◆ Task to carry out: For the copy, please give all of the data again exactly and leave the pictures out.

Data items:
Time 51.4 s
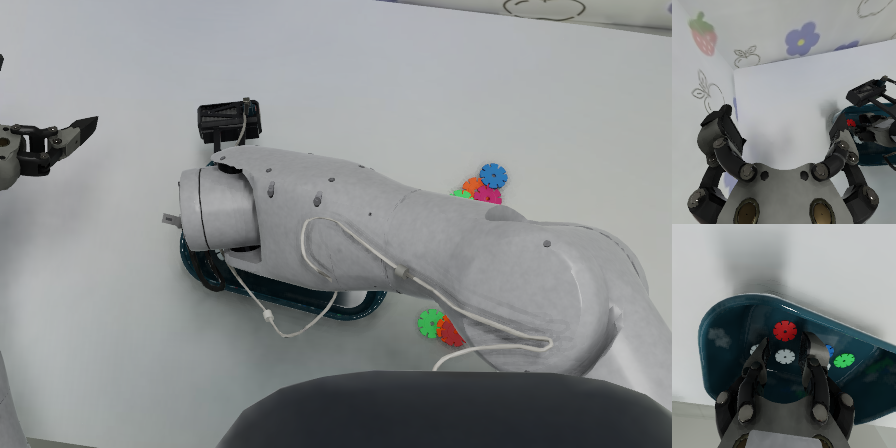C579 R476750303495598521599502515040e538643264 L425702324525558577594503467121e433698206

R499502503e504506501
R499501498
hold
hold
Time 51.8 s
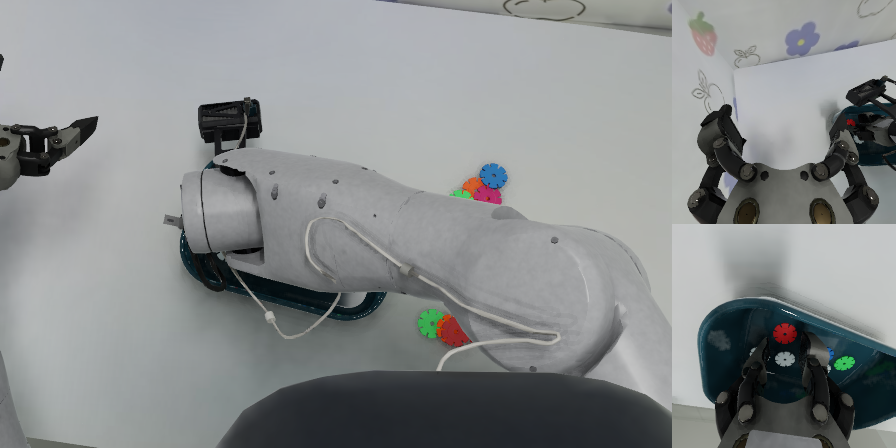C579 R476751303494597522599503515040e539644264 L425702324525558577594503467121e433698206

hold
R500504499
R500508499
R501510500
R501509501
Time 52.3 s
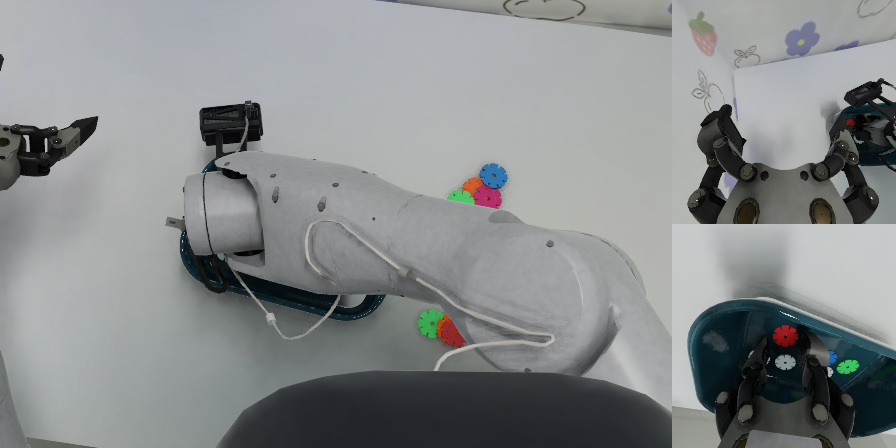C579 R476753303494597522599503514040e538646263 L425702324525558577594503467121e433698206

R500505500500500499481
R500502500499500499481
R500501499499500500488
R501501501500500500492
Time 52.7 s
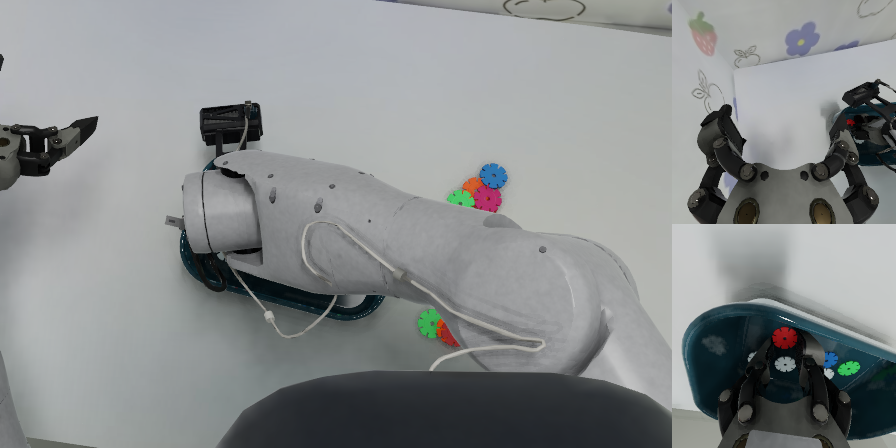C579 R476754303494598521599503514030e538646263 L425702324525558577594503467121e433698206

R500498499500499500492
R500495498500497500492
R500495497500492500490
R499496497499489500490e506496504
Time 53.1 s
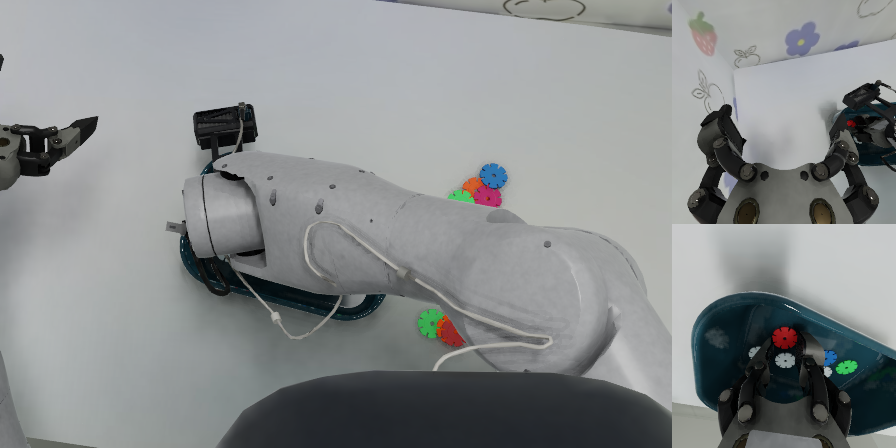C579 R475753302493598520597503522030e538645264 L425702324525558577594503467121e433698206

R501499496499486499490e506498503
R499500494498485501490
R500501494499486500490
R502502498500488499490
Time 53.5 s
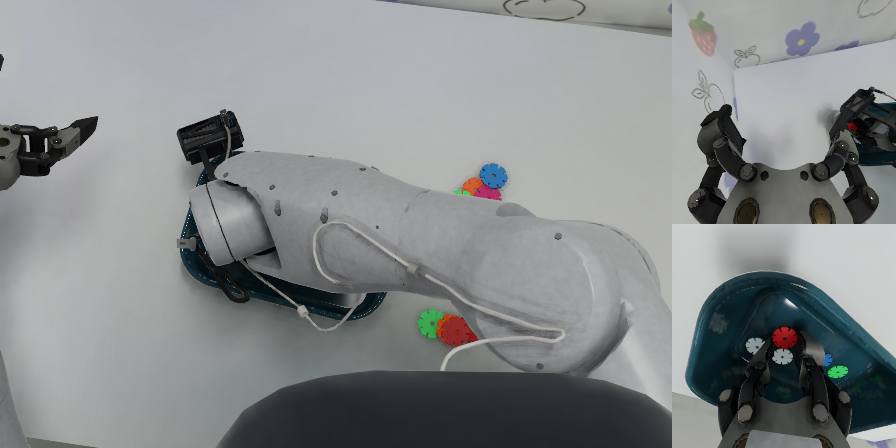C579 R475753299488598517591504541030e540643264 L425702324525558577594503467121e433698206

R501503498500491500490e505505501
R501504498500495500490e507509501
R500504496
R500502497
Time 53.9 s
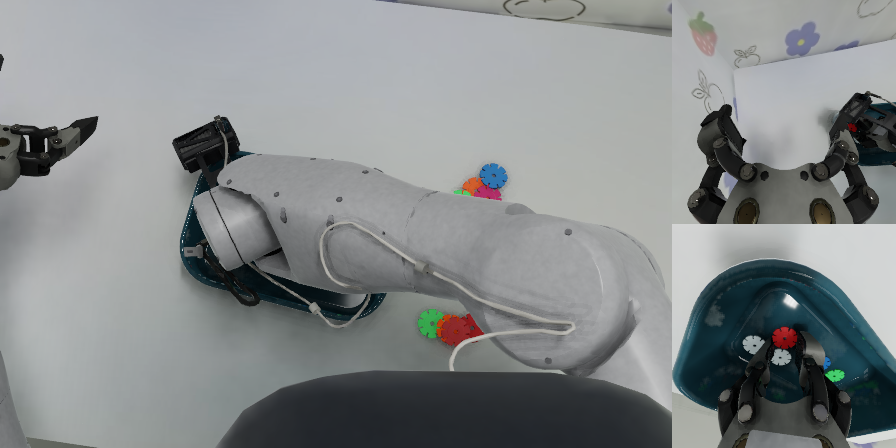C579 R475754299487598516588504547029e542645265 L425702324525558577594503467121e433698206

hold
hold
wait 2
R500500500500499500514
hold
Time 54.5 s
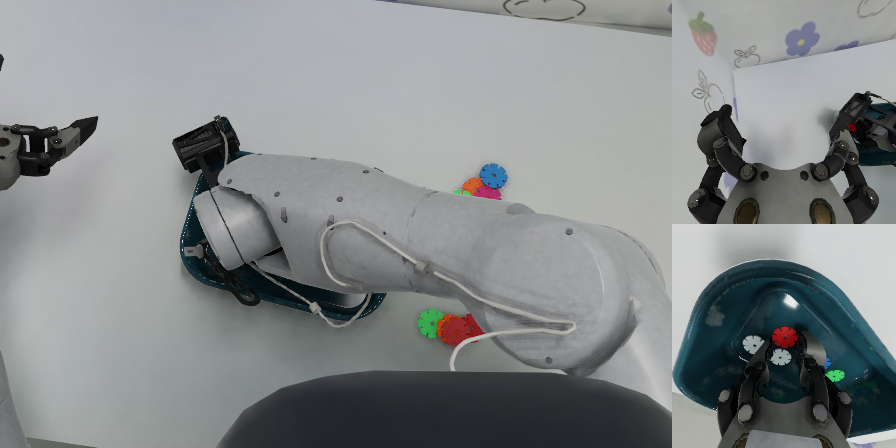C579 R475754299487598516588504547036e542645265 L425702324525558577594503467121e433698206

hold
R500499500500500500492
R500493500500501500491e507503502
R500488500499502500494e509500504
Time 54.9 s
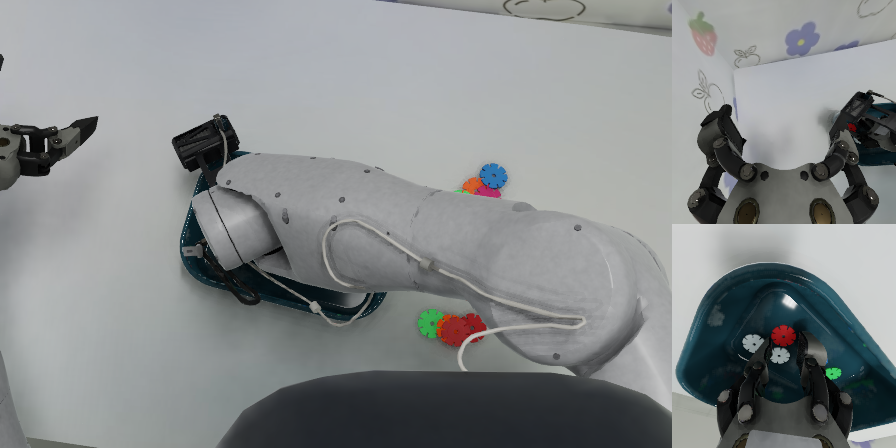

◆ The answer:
Time 51.4 s
C579 R476750303495598521599502515040e538643264 L425702324525558577594503467121e433698206

R499502503e504506501
R499501498
hold
hold
Time 51.8 s
C579 R476751303494597522599503515040e539644264 L425702324525558577594503467121e433698206

hold
R500504499
R500508499
R501510500
R501509501
Time 52.3 s
C579 R476753303494597522599503514040e538646263 L425702324525558577594503467121e433698206

R500505500500500499481
R500502500499500499481
R500501499499500500488
R501501501500500500492
Time 52.7 s
C579 R476754303494598521599503514030e538646263 L425702324525558577594503467121e433698206

R500498499500499500492
R500495498500497500492
R500495497500492500490
R499496497499489500490e506496504
Time 53.1 s
C579 R475753302493598520597503522030e538645264 L425702324525558577594503467121e433698206

R501499496499486499490e506498503
R499500494498485501490
R500501494499486500490
R502502498500488499490
Time 53.5 s
C579 R475753299488598517591504541030e540643264 L425702324525558577594503467121e433698206

R501503498500491500490e505505501
R501504498500495500490e507509501
R500504496
R500502497
Time 53.9 s
C579 R475754299487598516588504547029e542645265 L425702324525558577594503467121e433698206

hold
hold
wait 2
R500500500500499500514
hold
Time 54.5 s
C579 R475754299487598516588504547036e542645265 L425702324525558577594503467121e433698206

hold
R500499500500500500492
R500493500500501500491e507503502
R500488500499502500494e509500504
Time 54.9 s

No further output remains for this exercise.